Why doesn't this work? In this I'm ignoring the operator $\partial_i$ when taking the adjoint because the adjoint is taken in spinor space, not in $L^2$. Is this incorrect? Should I take $\partial_i^\dagger=-\partial_i$? Why?

  • $\begingroup$ duplicate. $\endgroup$ – Cosmas Zachos Jan 4 at 11:59
  • $\begingroup$ Hi, thanks for the reference. I don't see how the question you linked answers mine. The answer starts with "knowing ${\gamma^\mu}^\dagger=\gamma^0\gamma^\mu\gamma^0$", which is what I want to show. $\endgroup$ – user2723984 Jan 4 at 12:01
  • $\begingroup$ In your first step you seem to use the Dirca algebra, i.e. $\gamma^0 \cdot\gamma^0=\mathbb{1}$. Then the result is more or less obvious. The original drivation assumes some coefficients $\gamma^i$ and derives the algebra from the requirement that the $H^2$ is the Klein-Gordon operator. $\endgroup$ – Toffomat Jan 4 at 12:14
  • $\begingroup$ I derive the Dirac algebra by requiring that $(i\gamma^\mu\partial_\mu +m)(i\gamma^\mu\partial_\mu -m)=\partial^2+m^2$ but this doesn't involve the hermitian conjugate of the gamma matrices anywhere $\endgroup$ – user2723984 Jan 4 at 12:23
  • $\begingroup$ Yes, the momentum is Hermitean, so the derivative anti Hermitean, as in that proof. Follow the signs. $\endgroup$ – Cosmas Zachos Jan 4 at 12:31

Yes. You sould use $\partial_i^\dagger= -\partial_i$ because that is the correct adjoint of the derivative in $L^2[\mathbb R]$.

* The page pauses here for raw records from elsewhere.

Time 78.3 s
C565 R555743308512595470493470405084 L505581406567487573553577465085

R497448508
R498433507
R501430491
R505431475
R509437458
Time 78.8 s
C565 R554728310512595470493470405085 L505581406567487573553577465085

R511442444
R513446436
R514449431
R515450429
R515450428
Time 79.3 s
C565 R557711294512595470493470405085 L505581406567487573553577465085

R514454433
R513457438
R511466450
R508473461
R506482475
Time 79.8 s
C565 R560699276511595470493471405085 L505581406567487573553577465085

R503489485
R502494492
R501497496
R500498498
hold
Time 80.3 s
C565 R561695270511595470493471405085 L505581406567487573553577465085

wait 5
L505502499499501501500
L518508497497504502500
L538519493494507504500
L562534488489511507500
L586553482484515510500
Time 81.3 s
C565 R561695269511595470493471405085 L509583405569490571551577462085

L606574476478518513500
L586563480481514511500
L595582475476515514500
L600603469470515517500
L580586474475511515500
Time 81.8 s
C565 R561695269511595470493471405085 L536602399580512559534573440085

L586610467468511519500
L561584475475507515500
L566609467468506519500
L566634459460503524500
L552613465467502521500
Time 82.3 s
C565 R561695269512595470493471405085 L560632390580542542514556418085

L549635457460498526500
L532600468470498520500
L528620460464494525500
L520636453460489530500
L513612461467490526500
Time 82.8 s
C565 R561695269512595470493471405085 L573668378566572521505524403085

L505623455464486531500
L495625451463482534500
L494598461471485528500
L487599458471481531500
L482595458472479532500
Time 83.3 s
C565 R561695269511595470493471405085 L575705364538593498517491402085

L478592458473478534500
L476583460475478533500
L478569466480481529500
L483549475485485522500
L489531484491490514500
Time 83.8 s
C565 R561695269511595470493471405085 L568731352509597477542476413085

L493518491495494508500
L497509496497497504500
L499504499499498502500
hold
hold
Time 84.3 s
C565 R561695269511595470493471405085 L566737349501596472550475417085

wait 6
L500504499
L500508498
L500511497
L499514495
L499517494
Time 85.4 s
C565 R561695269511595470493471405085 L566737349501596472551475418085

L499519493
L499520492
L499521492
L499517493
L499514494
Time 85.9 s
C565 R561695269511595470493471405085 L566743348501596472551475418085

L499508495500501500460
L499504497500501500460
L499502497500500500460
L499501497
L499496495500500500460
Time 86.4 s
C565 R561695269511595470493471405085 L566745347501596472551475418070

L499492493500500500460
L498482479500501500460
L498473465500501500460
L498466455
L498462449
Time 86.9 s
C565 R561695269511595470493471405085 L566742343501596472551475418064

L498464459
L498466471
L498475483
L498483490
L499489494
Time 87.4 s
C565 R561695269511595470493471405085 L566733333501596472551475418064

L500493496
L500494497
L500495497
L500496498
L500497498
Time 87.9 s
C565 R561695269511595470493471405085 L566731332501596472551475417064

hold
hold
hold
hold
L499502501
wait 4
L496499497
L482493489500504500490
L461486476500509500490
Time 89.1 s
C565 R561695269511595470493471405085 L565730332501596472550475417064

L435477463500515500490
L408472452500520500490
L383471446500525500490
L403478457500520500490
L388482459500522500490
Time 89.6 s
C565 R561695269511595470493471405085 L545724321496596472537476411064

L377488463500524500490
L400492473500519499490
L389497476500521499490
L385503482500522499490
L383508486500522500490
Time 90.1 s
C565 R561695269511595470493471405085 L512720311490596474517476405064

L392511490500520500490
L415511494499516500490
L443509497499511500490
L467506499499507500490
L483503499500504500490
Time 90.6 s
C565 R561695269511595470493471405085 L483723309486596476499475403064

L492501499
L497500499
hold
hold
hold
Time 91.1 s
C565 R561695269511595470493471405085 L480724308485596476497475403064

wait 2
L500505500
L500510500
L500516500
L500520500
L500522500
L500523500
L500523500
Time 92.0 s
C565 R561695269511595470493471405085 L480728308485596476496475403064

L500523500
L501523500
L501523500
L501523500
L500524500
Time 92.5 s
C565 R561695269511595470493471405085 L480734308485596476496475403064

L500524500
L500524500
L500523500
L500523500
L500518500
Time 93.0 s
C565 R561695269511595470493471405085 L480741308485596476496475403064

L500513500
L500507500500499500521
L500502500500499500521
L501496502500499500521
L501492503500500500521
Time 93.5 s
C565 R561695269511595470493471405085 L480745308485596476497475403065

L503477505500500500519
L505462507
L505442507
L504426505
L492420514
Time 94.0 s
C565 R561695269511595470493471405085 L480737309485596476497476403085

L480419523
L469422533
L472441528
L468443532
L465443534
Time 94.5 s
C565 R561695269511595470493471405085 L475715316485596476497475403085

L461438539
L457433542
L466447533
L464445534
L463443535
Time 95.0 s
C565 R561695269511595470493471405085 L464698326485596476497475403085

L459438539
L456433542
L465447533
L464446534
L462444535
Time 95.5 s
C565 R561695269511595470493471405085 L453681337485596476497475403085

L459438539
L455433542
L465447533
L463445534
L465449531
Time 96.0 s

Recall that the adjoint $A^\dagger$ with respect to an inner product $<\phantom x,\phantom y>$ of an operator $A$ is defined so that $$ <A^\dagger \phi, \chi>= <\phi, A\chi>. $$ When $<\phi,\chi>= \int_{-\infty}^\infty \phi^*\chi\,dx$ an integration by parts gives $$ <\phi, \partial_x \chi>= <- \partial_x \phi, \chi> $$ so $\partial_x^\dagger=-\partial_x$.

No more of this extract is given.